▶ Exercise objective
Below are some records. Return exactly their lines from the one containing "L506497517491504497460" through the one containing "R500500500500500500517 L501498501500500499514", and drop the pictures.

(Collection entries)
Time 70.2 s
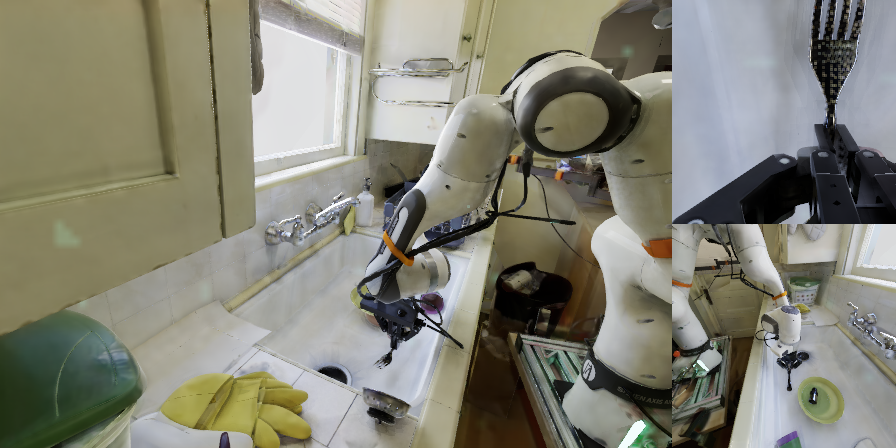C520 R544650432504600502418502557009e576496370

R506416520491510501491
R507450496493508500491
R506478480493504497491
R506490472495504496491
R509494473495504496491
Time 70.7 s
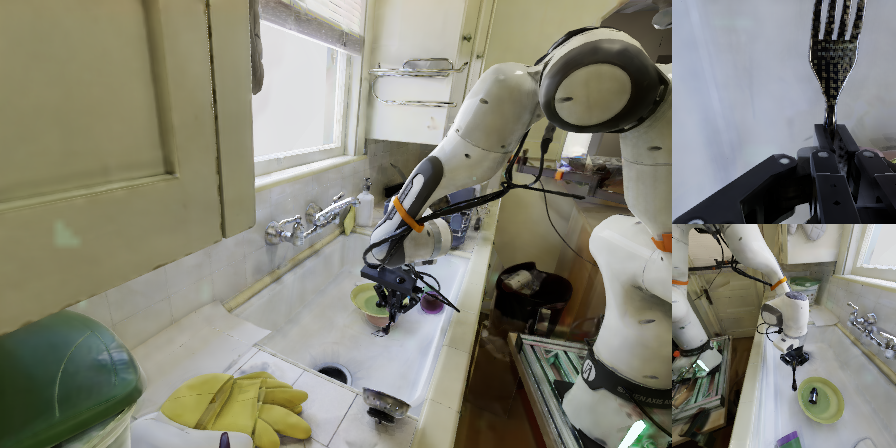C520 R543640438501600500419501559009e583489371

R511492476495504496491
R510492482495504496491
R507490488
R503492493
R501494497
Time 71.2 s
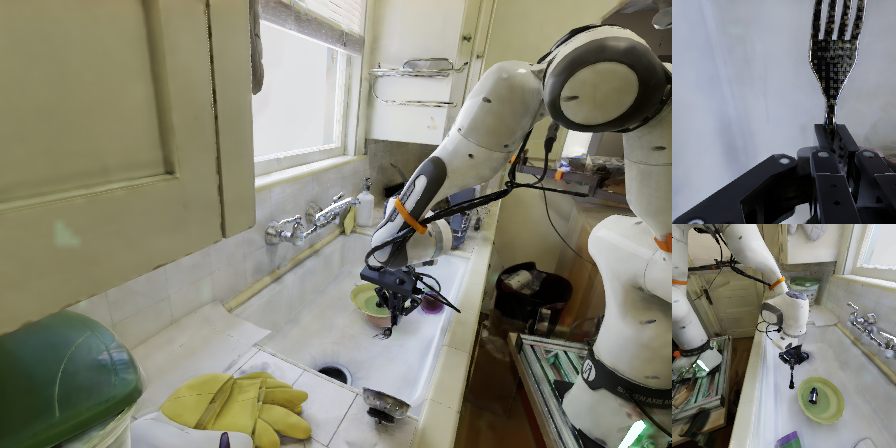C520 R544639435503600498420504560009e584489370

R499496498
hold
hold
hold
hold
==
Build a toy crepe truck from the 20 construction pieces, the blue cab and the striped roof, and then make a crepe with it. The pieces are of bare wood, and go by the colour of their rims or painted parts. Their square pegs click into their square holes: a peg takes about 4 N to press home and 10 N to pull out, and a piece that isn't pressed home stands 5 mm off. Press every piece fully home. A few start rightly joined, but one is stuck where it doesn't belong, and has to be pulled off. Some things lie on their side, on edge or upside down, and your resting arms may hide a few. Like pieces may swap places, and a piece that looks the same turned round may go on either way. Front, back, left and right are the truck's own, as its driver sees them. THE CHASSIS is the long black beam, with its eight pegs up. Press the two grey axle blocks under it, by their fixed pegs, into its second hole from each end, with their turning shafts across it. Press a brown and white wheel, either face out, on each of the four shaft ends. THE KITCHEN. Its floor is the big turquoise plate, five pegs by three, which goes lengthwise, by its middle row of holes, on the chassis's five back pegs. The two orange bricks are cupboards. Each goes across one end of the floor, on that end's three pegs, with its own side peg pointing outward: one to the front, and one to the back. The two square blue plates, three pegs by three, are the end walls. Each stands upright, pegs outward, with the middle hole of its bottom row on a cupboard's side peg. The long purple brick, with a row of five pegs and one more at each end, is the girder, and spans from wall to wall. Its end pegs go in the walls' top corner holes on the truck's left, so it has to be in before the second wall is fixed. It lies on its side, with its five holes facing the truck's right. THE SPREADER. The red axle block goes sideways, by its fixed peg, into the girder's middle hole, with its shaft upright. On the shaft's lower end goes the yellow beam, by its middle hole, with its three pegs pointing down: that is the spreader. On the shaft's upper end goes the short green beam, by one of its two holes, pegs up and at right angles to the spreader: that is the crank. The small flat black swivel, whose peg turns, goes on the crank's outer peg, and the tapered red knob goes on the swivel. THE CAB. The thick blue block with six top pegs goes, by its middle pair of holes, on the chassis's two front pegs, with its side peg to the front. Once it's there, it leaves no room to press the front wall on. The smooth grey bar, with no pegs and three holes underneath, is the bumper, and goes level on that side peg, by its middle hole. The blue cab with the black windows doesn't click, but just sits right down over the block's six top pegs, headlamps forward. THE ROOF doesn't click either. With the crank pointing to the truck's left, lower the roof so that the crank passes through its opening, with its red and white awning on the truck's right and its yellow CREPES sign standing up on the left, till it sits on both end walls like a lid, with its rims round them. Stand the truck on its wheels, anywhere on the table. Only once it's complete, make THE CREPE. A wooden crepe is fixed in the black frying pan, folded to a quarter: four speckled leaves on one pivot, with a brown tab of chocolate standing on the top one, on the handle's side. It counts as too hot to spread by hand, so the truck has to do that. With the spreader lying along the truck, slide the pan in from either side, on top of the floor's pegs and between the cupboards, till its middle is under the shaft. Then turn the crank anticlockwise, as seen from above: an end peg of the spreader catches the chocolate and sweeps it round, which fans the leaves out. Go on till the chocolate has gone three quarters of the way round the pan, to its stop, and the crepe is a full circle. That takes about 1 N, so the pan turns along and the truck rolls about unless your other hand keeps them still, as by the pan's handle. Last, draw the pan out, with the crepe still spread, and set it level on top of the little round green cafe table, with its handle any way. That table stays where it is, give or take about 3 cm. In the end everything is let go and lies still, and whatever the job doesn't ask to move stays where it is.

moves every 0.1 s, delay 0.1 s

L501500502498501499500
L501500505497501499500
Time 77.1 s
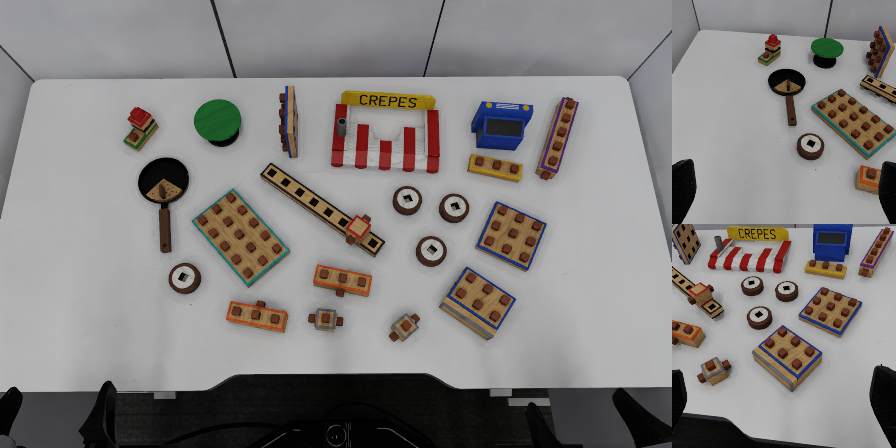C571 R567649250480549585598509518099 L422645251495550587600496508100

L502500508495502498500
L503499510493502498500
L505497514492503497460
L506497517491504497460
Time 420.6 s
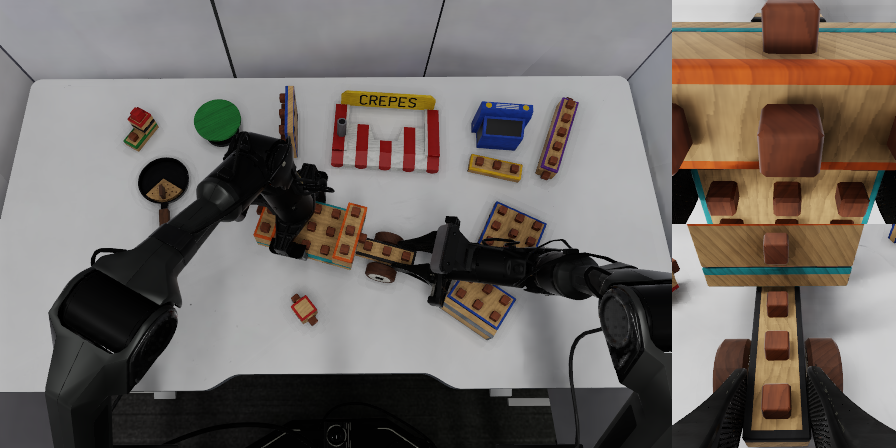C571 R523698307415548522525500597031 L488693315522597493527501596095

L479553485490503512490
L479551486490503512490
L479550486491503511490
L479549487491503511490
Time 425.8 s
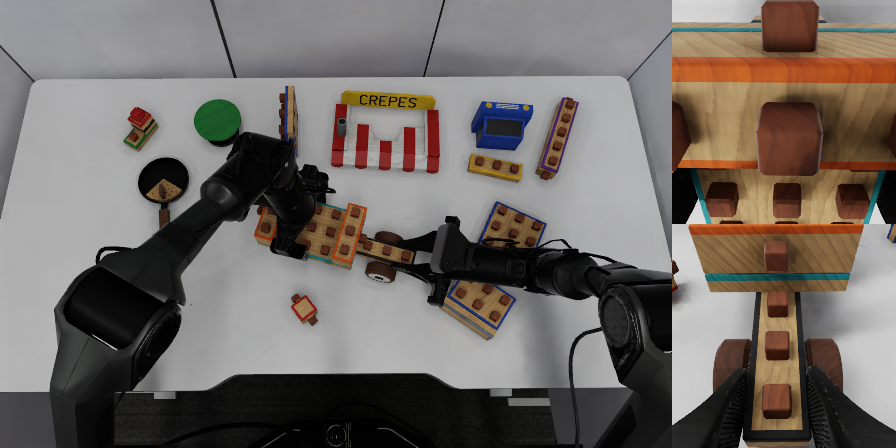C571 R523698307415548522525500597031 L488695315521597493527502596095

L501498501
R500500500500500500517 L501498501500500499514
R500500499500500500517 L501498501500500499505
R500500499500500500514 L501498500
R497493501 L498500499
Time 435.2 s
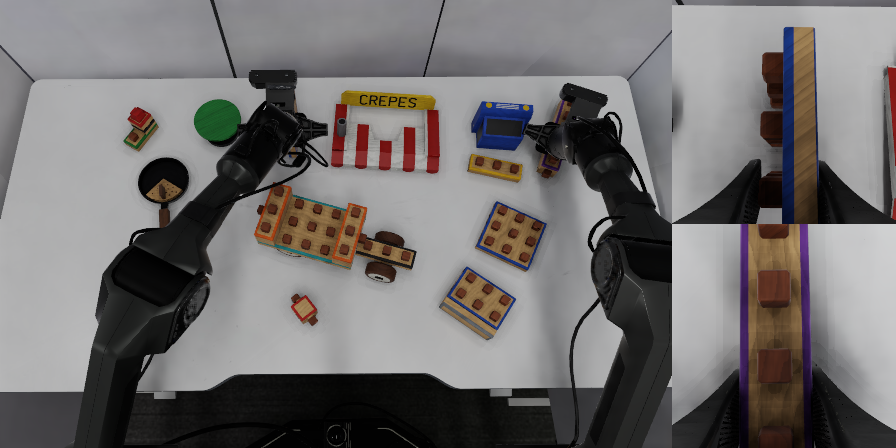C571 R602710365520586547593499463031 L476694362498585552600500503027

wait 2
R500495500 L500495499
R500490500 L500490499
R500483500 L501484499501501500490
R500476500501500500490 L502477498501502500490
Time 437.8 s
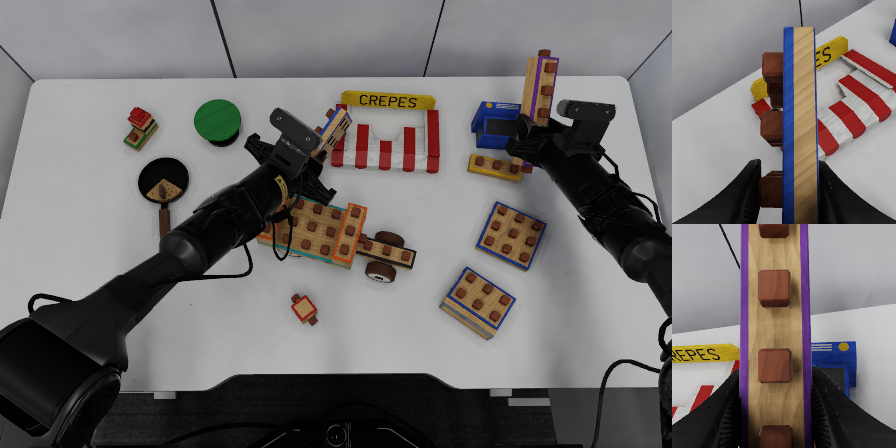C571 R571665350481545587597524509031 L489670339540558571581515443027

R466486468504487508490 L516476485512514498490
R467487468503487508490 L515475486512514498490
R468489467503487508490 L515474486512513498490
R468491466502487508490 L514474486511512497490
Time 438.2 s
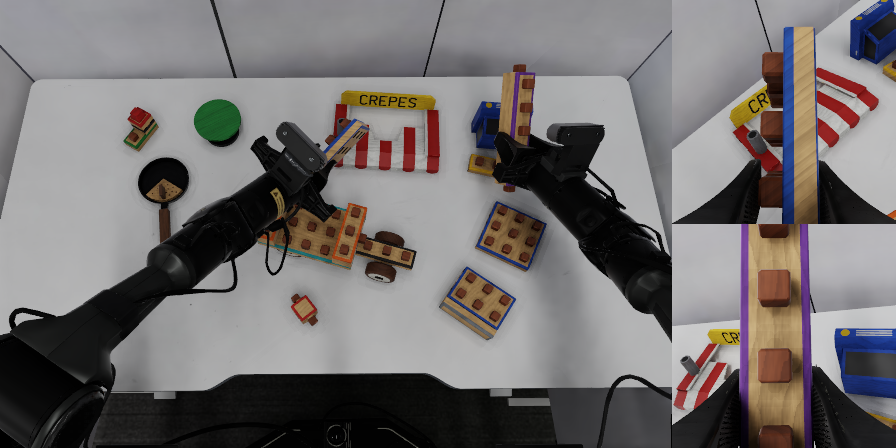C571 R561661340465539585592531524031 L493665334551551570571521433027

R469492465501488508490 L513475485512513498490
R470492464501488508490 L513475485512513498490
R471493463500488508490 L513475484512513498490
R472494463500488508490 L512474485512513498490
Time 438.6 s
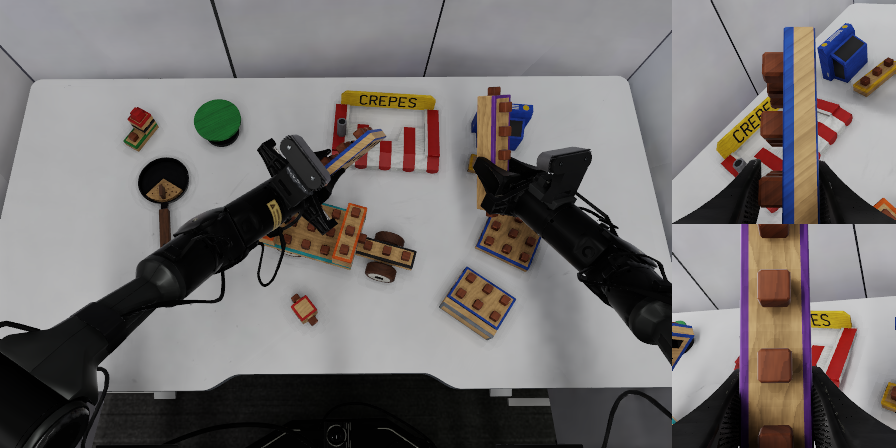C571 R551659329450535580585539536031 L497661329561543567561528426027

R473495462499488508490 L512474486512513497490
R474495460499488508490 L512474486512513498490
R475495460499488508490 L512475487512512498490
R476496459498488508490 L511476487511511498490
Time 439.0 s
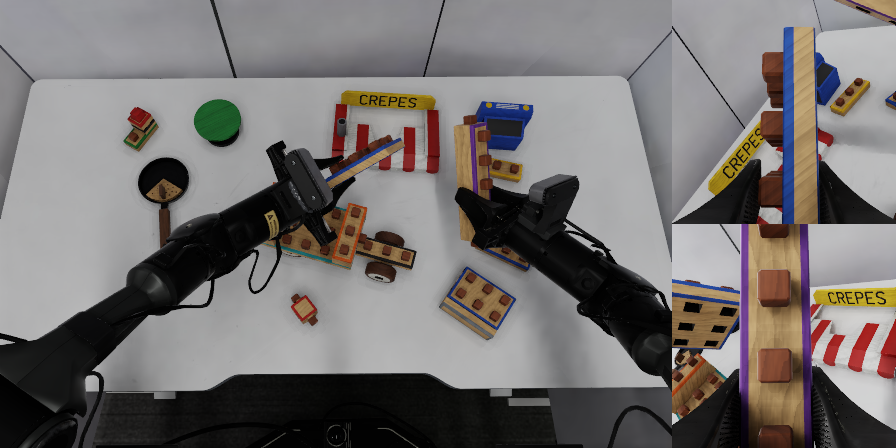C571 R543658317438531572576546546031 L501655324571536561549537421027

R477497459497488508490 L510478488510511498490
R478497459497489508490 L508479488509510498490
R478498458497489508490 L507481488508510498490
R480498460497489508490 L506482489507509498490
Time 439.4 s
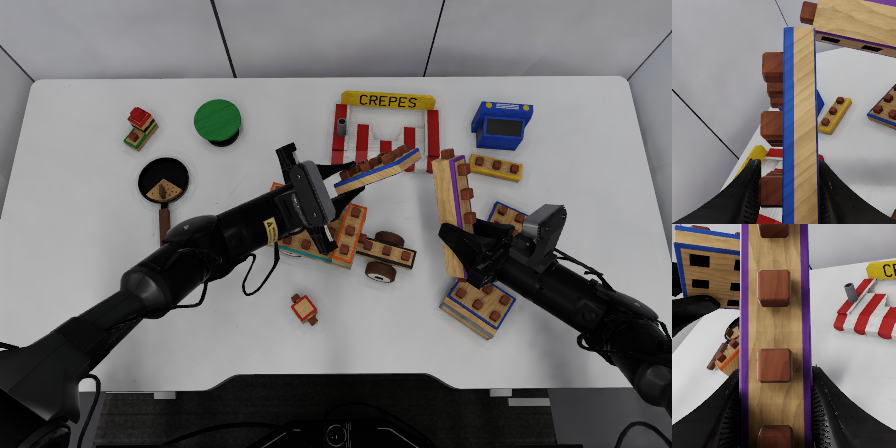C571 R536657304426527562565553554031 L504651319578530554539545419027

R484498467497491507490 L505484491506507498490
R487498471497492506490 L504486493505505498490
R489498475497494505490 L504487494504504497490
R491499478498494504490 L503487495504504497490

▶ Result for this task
L506497517491504497460
Time 420.6 s
C571 R523698307415548522525500597031 L488693315522597493527501596095

L479553485490503512490
L479551486490503512490
L479550486491503511490
L479549487491503511490
Time 425.8 s
C571 R523698307415548522525500597031 L488695315521597493527502596095

L501498501
R500500500500500500517 L501498501500500499514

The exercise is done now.